Comparative capitalisms in the Anthropocene: a research agenda for green transition
Climate change and the impacts of the Anthropocene, which have come to be understood as human-driven environmental change, pose existential threats to humanity. Anthropocene risks demonstrate that existing fossil-fuel-intensive and growth-oriented capitalist development is unsustainable and the urgent need to transition towards greener forms of development is widely recognised. Comparative Political Economy (CPE) should be well placed to guide and evaluate green transition, yet it typifies a wider disconnect between political economy and the environment.

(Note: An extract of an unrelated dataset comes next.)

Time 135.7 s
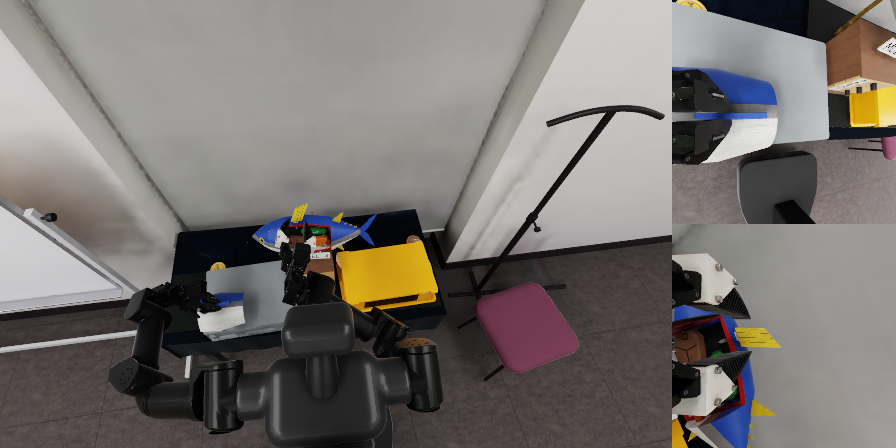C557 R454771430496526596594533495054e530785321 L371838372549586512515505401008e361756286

This project seeks to understand and transcend that disconnect. Developing a critical genealogy of CPE’s post-war emergence, the article examines CPE’s paradigmatic evolution and fitness for grappling with the Anthropocene. It argues that dominant theoretical paradigms (Varieties of Capitalism and Growth Models approaches) are grounded in a ‘nature/society’ dualism that treats national economic models as environmentally disembedded and causally independent from the Earth System. Economic growth is uncritically elevated as a dominant comparative metric, normative aspiration, and policy objective for capitalist development. These characteristics limit the capacity to engage with green transition. Embedding CPE within ecological considerations, the project selectively repurposes the field’s existing conceptual insights to develop hypotheses concerning comparative capitalisms and green transition in the Anthropocene.